Oracle PL SQL: Delete Duplicate Rows and Increment Duplicates in Another Column

时间:2015-07-31 19:36:59

标签: sql oracle plsql

I am inserting data into another table that will delete the duplicates and sum up the quantity for those duplicates in another column. I am new to PL SQL so I am having trouble building this table. What I have is 16 columns of data. The table I am pulling from and the table that I am inserting to have the same number of columns. I need to get rid of the duplicates according to 2 different columns. So if the data in c1 is "aaa" and the data in c2 is "bbb", I need to get rid of the rest of the columns that have the exact same data in the same places. There is also a quantity column that I need to sum up for specific c1 and c2. So the last one of the duplicates will have the values that all of the duplicates had in the quantity column, just summed up with the values that were deleted.

1 个答案:

答案 0 :(得分:0)

This should do it. Note -- it sets the "dup_count" column equal to the number of duplicates that were deleted. So, e.g., if there were three identical rows, the dup_count would be 2.

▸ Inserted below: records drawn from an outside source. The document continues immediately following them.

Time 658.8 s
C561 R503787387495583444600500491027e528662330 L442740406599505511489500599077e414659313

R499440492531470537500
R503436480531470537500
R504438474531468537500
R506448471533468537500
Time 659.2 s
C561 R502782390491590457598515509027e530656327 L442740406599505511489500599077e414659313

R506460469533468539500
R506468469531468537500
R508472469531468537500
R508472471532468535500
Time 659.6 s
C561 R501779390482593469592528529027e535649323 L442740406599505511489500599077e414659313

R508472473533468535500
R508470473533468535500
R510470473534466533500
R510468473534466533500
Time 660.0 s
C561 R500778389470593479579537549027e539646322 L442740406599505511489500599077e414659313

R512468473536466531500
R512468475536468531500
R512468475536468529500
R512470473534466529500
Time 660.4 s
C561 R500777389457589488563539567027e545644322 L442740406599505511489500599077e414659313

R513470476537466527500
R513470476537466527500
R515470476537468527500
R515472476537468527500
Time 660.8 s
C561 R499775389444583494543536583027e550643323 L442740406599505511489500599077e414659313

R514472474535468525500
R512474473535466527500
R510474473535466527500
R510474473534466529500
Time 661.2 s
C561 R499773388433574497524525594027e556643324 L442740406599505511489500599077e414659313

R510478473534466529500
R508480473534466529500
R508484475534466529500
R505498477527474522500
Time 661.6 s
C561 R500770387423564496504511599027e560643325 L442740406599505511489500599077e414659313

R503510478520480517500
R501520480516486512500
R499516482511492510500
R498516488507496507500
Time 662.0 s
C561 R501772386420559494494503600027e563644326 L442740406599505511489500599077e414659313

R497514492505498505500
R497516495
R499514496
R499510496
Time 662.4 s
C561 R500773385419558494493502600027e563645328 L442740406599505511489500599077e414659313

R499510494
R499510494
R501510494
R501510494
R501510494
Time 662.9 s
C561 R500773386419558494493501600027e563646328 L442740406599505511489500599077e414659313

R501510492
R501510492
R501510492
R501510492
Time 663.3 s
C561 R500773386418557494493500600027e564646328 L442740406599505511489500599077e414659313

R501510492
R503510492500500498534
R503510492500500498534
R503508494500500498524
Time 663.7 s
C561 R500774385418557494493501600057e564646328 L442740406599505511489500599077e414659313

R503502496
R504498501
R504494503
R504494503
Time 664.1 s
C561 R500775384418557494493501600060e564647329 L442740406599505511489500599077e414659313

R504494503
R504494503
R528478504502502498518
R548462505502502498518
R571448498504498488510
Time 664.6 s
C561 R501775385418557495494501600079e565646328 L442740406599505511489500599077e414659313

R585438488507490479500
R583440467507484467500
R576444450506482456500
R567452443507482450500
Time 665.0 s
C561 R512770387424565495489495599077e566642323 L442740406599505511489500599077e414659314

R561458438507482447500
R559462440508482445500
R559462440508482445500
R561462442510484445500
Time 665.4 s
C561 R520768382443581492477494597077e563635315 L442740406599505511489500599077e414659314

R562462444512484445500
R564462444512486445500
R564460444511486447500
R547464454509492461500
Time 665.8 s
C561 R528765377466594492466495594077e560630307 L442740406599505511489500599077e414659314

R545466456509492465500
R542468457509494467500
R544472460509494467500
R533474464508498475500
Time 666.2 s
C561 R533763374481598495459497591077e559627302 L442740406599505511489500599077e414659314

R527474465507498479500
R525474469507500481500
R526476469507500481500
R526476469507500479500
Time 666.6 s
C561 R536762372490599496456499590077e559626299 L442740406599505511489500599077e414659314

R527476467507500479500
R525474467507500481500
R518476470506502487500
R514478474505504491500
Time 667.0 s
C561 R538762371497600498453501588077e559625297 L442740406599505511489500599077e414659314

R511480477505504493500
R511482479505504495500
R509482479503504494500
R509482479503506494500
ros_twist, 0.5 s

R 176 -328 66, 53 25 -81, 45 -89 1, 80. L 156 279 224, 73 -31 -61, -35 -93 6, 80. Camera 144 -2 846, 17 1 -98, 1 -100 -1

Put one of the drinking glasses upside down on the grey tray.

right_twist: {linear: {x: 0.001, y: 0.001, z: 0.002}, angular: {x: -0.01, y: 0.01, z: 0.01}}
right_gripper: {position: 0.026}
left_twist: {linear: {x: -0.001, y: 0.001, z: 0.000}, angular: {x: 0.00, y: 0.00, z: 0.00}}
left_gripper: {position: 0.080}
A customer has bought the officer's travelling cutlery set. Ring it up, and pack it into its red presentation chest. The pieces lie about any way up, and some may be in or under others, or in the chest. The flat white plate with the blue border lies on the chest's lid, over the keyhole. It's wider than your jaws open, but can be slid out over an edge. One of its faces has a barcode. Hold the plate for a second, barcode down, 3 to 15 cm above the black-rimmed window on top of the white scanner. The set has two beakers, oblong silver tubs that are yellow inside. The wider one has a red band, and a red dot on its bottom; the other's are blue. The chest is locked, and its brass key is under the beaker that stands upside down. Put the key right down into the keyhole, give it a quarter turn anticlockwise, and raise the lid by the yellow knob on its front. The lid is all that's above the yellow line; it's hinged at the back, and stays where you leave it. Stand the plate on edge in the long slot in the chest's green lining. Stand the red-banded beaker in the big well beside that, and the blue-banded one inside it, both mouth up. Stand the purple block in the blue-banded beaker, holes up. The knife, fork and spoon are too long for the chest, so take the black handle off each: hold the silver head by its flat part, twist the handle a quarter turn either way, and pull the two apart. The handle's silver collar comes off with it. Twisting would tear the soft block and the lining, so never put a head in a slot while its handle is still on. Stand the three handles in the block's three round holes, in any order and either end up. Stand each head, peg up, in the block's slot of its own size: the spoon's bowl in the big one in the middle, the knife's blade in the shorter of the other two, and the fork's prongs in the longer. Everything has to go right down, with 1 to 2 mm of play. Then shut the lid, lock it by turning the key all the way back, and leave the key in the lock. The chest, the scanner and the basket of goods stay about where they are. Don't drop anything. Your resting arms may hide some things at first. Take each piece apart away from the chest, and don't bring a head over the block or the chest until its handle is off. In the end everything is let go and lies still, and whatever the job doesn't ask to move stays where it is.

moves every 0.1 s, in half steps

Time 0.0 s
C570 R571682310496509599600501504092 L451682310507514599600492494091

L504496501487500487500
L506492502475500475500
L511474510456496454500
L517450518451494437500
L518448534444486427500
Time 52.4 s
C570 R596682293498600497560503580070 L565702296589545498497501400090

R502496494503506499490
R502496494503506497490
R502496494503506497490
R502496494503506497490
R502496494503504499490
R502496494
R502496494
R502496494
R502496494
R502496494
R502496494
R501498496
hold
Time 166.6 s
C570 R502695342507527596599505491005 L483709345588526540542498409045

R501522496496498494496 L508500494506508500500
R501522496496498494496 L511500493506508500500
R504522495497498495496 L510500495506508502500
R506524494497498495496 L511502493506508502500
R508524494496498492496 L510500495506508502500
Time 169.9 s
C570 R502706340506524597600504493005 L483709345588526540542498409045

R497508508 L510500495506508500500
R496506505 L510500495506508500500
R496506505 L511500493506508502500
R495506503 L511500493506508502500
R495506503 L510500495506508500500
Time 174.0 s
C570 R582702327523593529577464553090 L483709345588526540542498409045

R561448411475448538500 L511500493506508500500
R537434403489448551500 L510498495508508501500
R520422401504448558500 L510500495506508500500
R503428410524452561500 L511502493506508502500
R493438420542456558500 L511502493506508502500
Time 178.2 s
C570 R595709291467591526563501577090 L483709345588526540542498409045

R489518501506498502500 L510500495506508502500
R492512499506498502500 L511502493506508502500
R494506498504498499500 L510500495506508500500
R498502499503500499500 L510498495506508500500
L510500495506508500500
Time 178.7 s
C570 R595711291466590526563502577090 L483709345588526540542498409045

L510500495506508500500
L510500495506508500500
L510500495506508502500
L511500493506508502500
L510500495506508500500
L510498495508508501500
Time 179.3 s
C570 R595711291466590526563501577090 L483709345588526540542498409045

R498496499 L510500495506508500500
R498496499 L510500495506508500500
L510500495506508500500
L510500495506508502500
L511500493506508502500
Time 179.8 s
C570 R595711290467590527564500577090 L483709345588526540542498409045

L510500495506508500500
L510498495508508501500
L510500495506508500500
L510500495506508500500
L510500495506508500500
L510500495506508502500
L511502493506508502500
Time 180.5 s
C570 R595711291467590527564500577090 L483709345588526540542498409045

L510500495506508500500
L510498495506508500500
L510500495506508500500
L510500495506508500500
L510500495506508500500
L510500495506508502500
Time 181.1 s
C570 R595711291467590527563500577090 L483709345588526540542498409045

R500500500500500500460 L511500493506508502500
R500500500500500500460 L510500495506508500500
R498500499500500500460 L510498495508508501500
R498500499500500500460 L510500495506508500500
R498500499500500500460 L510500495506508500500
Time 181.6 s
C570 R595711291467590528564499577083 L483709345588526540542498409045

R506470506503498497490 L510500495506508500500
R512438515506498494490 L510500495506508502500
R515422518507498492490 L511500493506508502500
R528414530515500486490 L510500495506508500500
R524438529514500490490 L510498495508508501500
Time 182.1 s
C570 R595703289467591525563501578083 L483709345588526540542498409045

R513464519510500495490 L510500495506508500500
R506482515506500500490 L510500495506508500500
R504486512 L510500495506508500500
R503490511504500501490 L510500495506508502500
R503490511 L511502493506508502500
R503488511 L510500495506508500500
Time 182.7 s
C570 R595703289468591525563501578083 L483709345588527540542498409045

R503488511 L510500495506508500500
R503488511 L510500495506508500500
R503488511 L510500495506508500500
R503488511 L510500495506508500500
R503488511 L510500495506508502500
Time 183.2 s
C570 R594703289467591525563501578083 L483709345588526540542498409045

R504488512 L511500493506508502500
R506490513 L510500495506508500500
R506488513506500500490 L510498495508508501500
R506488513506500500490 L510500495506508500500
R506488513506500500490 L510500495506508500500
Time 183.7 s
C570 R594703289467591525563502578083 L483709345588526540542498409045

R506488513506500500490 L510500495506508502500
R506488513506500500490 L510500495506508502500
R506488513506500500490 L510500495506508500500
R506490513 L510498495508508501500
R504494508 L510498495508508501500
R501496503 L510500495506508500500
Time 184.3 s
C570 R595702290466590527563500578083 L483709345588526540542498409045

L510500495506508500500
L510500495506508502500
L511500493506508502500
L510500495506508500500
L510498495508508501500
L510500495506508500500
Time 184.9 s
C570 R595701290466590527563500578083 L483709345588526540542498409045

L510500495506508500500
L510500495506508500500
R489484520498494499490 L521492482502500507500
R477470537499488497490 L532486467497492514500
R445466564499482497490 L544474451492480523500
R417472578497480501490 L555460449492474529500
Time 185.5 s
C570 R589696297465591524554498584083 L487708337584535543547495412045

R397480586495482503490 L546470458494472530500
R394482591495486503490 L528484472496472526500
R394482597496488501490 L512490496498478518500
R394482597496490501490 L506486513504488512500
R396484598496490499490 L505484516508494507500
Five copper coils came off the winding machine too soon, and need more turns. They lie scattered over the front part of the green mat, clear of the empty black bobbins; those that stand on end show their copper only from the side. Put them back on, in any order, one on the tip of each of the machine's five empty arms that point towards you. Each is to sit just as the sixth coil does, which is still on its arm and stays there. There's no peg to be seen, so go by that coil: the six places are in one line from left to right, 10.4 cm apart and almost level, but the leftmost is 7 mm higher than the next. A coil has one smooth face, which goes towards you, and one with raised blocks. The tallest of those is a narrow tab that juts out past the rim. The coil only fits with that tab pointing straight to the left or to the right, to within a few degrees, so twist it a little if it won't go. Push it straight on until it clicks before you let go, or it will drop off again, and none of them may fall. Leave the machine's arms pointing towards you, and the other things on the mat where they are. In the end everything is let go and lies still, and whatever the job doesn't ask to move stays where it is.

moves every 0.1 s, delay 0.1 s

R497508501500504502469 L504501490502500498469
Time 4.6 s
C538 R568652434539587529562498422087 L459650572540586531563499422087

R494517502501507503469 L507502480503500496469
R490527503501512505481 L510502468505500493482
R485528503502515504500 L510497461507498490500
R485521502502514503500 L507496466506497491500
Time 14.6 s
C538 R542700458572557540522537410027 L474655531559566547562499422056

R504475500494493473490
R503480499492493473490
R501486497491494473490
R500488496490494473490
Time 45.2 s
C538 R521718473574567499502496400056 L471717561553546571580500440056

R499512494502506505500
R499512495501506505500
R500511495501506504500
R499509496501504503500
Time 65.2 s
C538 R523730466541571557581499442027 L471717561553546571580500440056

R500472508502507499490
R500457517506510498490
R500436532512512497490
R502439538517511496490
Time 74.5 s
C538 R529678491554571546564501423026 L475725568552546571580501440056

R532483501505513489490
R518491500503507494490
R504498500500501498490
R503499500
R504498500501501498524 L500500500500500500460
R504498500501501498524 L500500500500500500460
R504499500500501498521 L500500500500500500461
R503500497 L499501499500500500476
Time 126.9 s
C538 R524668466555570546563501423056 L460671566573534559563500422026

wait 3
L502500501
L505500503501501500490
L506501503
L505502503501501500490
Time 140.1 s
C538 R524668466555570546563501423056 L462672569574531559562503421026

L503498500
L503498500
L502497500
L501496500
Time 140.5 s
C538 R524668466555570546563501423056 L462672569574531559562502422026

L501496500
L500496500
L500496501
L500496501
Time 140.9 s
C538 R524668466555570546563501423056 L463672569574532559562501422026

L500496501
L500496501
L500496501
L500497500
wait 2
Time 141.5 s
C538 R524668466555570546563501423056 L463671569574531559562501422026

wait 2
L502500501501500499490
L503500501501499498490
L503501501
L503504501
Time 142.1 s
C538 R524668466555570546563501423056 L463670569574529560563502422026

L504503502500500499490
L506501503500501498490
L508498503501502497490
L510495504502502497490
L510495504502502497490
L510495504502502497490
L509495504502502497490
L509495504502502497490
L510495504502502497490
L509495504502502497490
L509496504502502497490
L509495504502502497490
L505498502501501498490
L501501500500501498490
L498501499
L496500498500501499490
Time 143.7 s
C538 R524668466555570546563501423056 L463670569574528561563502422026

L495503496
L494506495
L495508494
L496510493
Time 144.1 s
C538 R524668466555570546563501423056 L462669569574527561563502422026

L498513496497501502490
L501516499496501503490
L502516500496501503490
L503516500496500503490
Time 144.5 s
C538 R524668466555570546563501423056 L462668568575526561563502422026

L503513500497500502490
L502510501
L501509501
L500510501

Also, there is a little ambiguity in your question. You say:

There is also a quantity column that I need to sum up for specific c1 and c2

... but you will still be left with multiple rows having identical values for c1 and c2, if the other columns were different. I understood your requirements to mean that all the columns needed to be identical, not just the c1 and c2 columns. If I misunderstood, just remove the extra columns from the PARTITION clauses.

merge into dup_table t
using ( SELECT rowid row_id, c1, c2, data1, data2, count(*) over ( partition by c1, c2, data1, data2) -1 dup_count, row_number() over ( partition by c1, c2, data1, data2  order by rowid) rn
               FROM dup_table ) u
on ( t.rowid = u.row_id )
when matched then  update set t.dup_count = u.dup_count  delete where u.rn > 1;         

Full script:

DROP TABLE dup_table;

CREATE TABLE dup_table ( c1 number, c2 number, data1 varchar2(10), data2 varchar2(10) );

INSERT INTO dup_table values ( 1, 1, 'A', 'A');
INSERT INTO dup_table values ( 1, 1, 'A', 'A');
INSERT INTO dup_table values ( 1, 1, 'A', 'A');
INSERT INTO dup_table values  ( 1, 1, 'B', 'C');
INSERT INTO dup_table  values ( 1, 1, 'B', 'C');
INSERT INTO dup_table values  ( 1, 2, 'A', 'A');
INSERT INTO dup_table values  ( 1, 2, 'A', 'A');
INSERT INTO dup_table values  ( 1, 2, 'A', 'A');
INSERT INTO dup_table  values ( 1, 2, 'B', 'C');
INSERT INTO dup_table values  ( 1, 2, 'B', 'C');
INSERT INTO dup_table values  ( 1, 3, 'A', 'A');

ALTER TABLE dup_table ADD (dup_count NUMBER DEFAULT 0 );

merge into dup_table t
using ( SELECT rowid row_id, c1, c2, data1, data2, count(*) over ( partition by c1, c2, data1, data2) -1 dup_count, row_number() over ( partition by c1, c2, data1, data2  order by rowid) rn
               FROM dup_table ) u
on ( t.rowid = u.row_id )
when matched then  update set t.dup_count = u.dup_count  delete where u.rn > 1;               

select* from dup_table;